A nota de crédito do BC referente a junho elucida os motivos que levaram a autoridade a injetar R$ 45 bilhões na economia. O crédito vem perdendo dinamismo, mas as famílias reduzem a inadimplência e a renda parece não sentir a retração da atividade nem os tais dos “efeitos cumulativos e defasados” do aperto monetário de 3,75 pontos concluído em abril. Sim, na ponta do lápis, o arrocho — a elevação da Selic de 7,25% para 11% —, foi brutal, mas ainda não chegou ao bolso do consumidor. Ele se retraiu não porque sua renda encolheu, mas por insegurança em relação ao futuro. Em junho, saldo do crédito total somou R$ 2,83 bilhões, ante R$ 2.804 bilhões em maio, um avanço de 0,93%, quase a mesma alta havida em maio (0,92%). “Os dados de junho não alteram a perspectiva de crescimento do crédito durante este ano: esperamos desaceleração do ritmo de expansão atual, embora já esteja inferior aos 12%”, diz o economista-chefe do Banco Fator, José Francisco de Lima Gonçalves.

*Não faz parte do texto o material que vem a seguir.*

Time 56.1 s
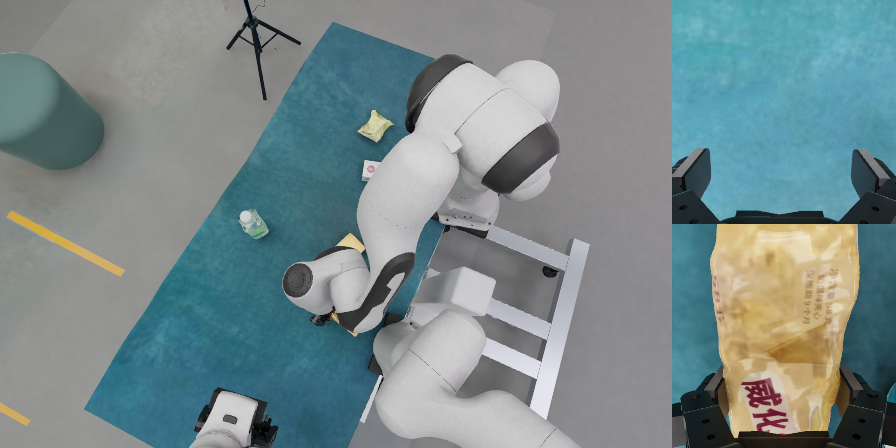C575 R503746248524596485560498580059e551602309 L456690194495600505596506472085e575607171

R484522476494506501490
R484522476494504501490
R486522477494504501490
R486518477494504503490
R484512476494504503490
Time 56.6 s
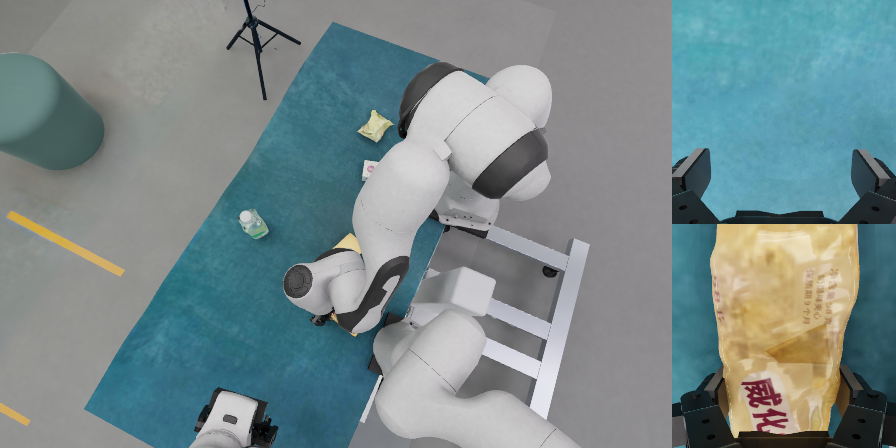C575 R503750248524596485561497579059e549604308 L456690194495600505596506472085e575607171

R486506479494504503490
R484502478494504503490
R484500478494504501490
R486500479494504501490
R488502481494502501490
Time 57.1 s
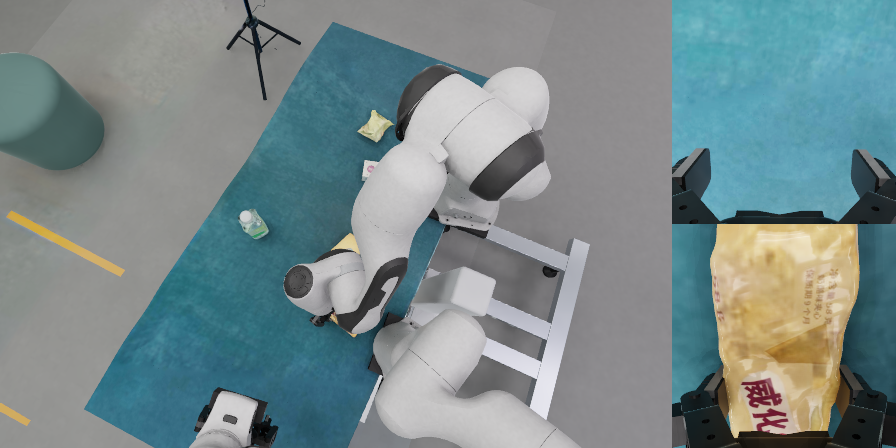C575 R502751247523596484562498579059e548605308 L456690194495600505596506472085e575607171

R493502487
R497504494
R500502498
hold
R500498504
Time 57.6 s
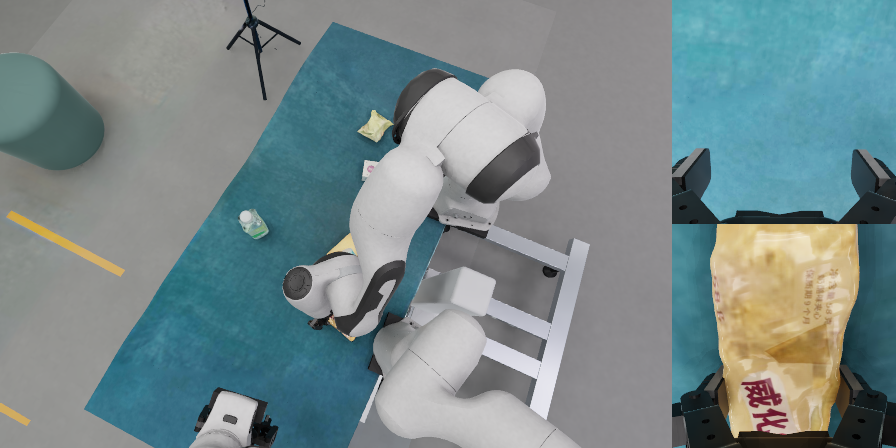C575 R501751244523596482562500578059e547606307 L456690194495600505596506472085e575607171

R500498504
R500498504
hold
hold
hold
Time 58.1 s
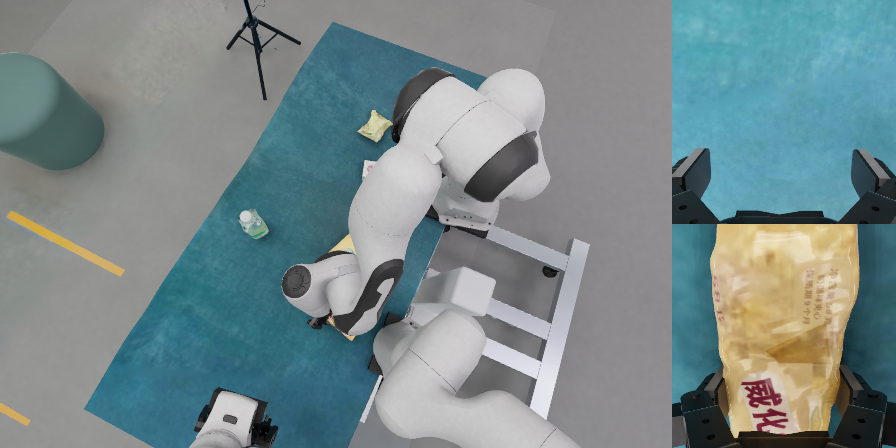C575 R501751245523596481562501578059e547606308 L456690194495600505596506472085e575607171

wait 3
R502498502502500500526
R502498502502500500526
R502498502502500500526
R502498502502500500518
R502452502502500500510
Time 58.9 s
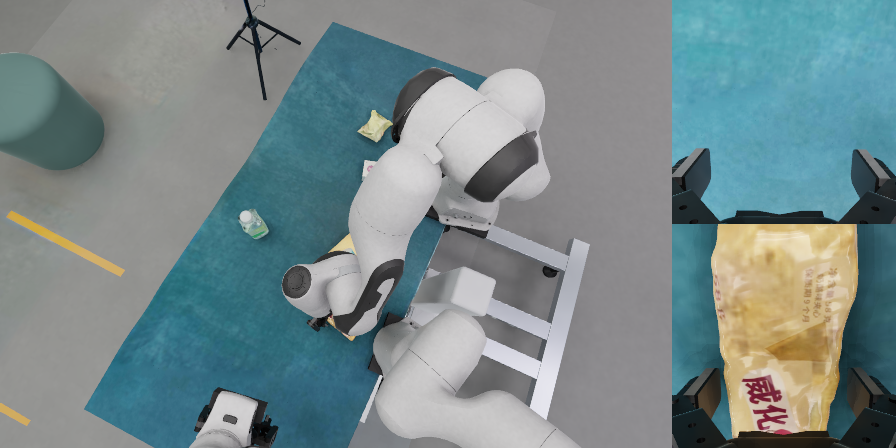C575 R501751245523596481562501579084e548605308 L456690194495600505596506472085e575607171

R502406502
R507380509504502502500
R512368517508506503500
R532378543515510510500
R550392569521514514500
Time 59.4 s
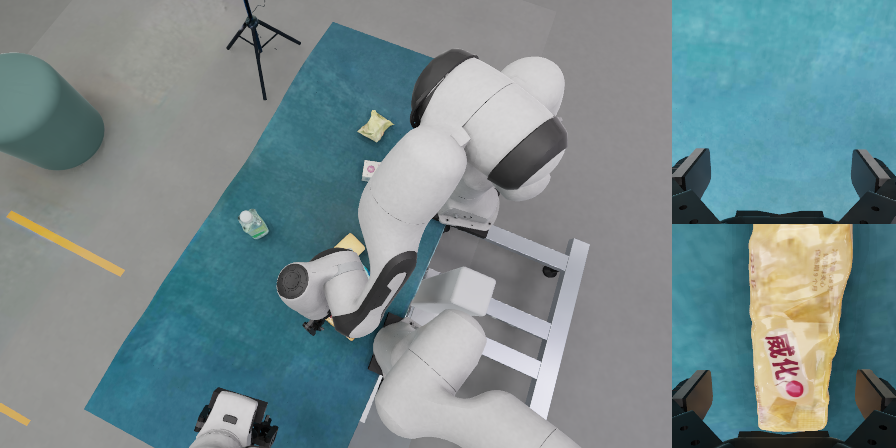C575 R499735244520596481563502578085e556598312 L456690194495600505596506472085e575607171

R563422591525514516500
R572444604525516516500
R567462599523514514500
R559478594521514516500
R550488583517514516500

Nota-se uma queda sistemática da renegociação de crédito por parte das famílias, o que indica uma melhora no perfil de endividamento e maior capacidade de pagamento das dívidas. “A desaceleração da atividade e do mercado de trabalho não têm afetado o orçamento das famílias de maneira expressiva. Mas não se pode dizer que a situação se mantenha: a piora no mercado de trabalho deve ocorrer ainda este ano”, diz Gonçalves. Segundo o BC, a inadimplência do sistema financeiro recuou para 3,0%, após 3,1% em maio e estabilidade em 3,0% entre dezembro de 2013 e abril de 2014. Em junho do ano passado a inadimplência era de 3,4%. As famílias estão mais solventes. A inadimplência delas caiu de 6,7% para 6,5% em recursos livres e de 1,9% para 1,7% em direcionados. E a inadimplência das empresas cedeu de 3,5% para 3,4% em livres e ficou estável em 0,5% no crédito direcionado.
O problema do crédito é de falta de confiança, não escassez de oferta de recursos. Se este quadro permanecer, boa parte dos R$ 45 bilhões liberados pelo BC retornará ao governo como aplicação em títulos públicos. Para a maior parte dos analistas, a desconfiança só será revertida com a implementação de uma política econômica austera, que imponha sacrifícios de curto prazo e acene com o bem-estar futuro. Se as mudanças forem críveis, a expectativa de que o futuro será melhor já instala no presente um clima de expectativas confiáveis e tranquilizadoras. Não dá para promover essa guinada até outubro. Até lá o governo estará empenhado em ganhar uma eleição.